C**** The parameters defining those 2 approximations are tabulated.
C****
C**** Note: No attempt is made to find the longterm trends for urban
C**** and rural combination separately; using the difference only
C**** minimizes the impact of short term regional events that
C**** affect both rural and urban stations, hence cancel out.
Squidly (22:11:06) :
1) Rather recently, a company has successful begun the manufacturing of a solar film that is extremely efficient by comparison to typical silicon, and much cheaper.
Yeah, very promising. Saw projections of 5 cents / kWhr. IF they can hit the numbers, this is a serious ‘game changer’.
2) Researchers at MIT recently discovered a polymer that very efficiently separates H and O from H2O with very low electrical power consumption.

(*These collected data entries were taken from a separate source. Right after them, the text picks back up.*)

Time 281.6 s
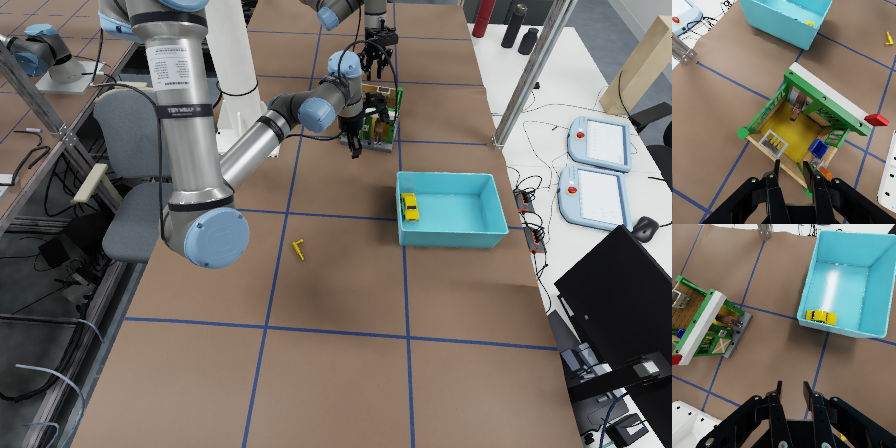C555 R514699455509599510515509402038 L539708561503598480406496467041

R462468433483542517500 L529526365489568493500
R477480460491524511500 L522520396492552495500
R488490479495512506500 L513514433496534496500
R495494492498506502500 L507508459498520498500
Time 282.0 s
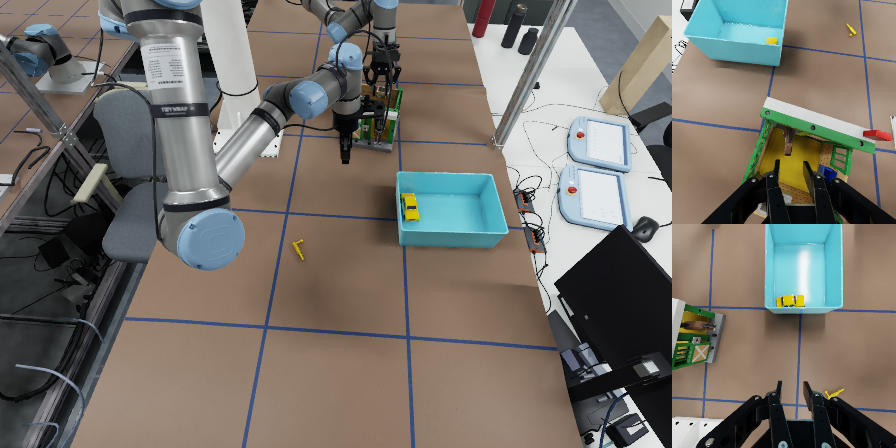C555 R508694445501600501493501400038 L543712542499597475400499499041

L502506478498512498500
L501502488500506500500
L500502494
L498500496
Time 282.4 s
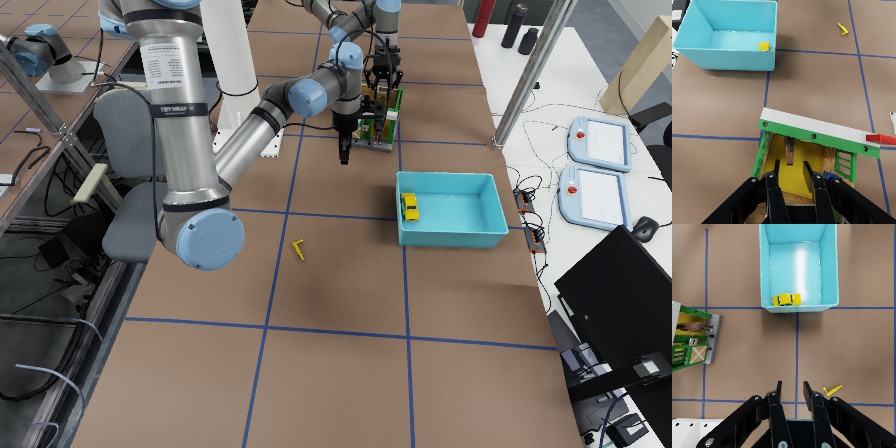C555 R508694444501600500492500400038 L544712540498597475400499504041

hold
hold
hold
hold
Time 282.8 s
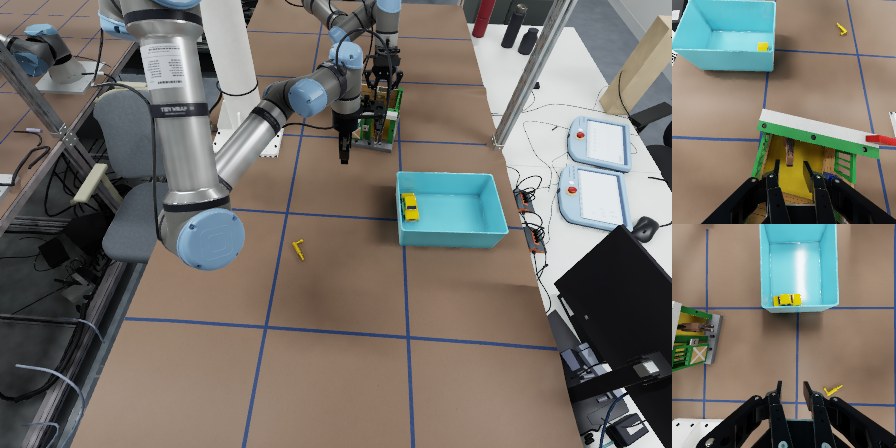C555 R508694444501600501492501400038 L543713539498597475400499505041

Interesting. Had not heard about it. I presume it is this:
http://www.sciam.com/article.cfm?id=hydrogen-power-on-the-cheap
turned up in a google search. For a ‘downer man…’ point of view, see:
http://www.dailykos.com/story/2008/8/5/143320/8009
Now, the idea. Take #1 to collect electrical power and couple that to #2 to produce hydrogen that one could store almost indefinitely. Obtain an efficient hydrogen combustion electrical generator, and Viola! One could theoretically run their entire household off of the sun in a practical and affordable manner. Then, purchase an electric car, or plug-in hybrid, and you have essentially provided for all of your energy needs indefinitely.
The issues I see:
1) It’s all new. Often the road from idea to product dashes many hopes.
2) You don’t want hydrogen combustion, you want a hydrogen fuel cell. Much better though more expensive.
3) There is an engineering question of what’s more efficient: Plug in HEV or a direct H fuel cell vehicle. Implementation nit at most.
Generally, yes. IFF what they project is valid, you can do this. IF. Hydrogen is not an energy source, but it is an ‘ok’ battery. (Bit low on density and storage either takes BIG tanks, fancy hydrides, or one heck of a lot of pressure or cold. Better for stationary than for vehicles; but workable for both.)